Heritability estimates ranged from 30% for neglect to 62% for severe physical abuse. These findings suggest that child maltreatment is in part genetically mediated by child effects.
The finding that child factors contribute to maltreatment does not imply, however, that the responsibility for maltreatment perpetrated by parents lies with the child. It is the role of parents to respond appropriately to challenging child behavior, and they might need support to fulfill this role adequately in case of challenging child behaviors. Interventions may benefit from incorporating parent training that supports more effective strategies of responding to potentially challenging behavior. Results from earlier genetically informed studies (i.e., adoption and twin designs) provide support for an evocative role of externalizing problems in negative parenting and maltreatment (Marceau et al., 2013; O’Connor, Deater-Deckard, Fulker, Rutter, & Plomin, 1998; Schulz-Heik et al., 2010). The association between externalizing behavior and maltreatment may be bidirectional as maltreatment increases antisocial behavior over time, even when taking into account genetic effects (Jaffee, Caspi, Moffitt, & Taylor, 2004).
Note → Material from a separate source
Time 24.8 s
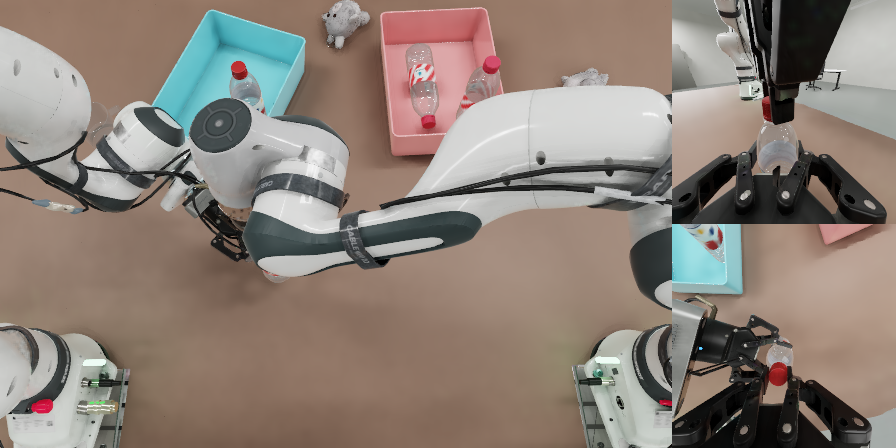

In the present study, we used a continuous variable of maltreatment ranging from “no maltreatment,” to “harsh parenting,” and to “maltreatment.” Most participants reported experiences of maltreatment at the lower end of the spectrum. Consequently, our findings may be restricted to more typical harsh parenting rather than maltreatment. However, we found that severe physical abuse seemed highly heritable, in contrast with an earlier twin study showing that harsh parenting, but not maltreatment, was heritable (Jaffee, Caspi, Moffitt, Polo-Tomas et al., 2004). Whereas Jaffee, Caspi, Moffitt, Polo-Tomas et al. (2004) assessed maltreatment up to the age of 5 years, the present study covered maltreatment to the end of adolescence, when individuals gain agency to shape their environment (Bergen, Gardner, & Kendler, 2007; Elkins, McGue, & Iacono, 1997), which may increase child-based genetic influences. Another explanation for the discrepancy might be that the present study used self-report, while in their twin study Jaffee, Caspi, Moffitt, Polo-Tomas et al. (2004) used mother report about the twins’ maltreatment histories, which may have led to an overestimation of shared environment because parents tend to perceive the environment of their children as more similar than the children themselves do (Wade & Kendler, 2000). Other studies using self-report measures also found experienced maltreatment to be partly heritable (Fisher et al., 2015; Schulz-Heik et al., 2009; South et al., 2015). Arguably, children may have a tendency to emphasize the difference between the way they themselves were treated and how their siblings were treated. However, since siblings completed the questionnaires independent of each other, it is unlikely that in our study, using self-report has strongly increased the similarity between siblings. Moreover, using a multi-informant approach that included parent reports when available, we see the same pattern of results with slightly higher estimates for heritability and common environment. This likely stems from a reduction of measurement error evident in the lower unique environment estimates.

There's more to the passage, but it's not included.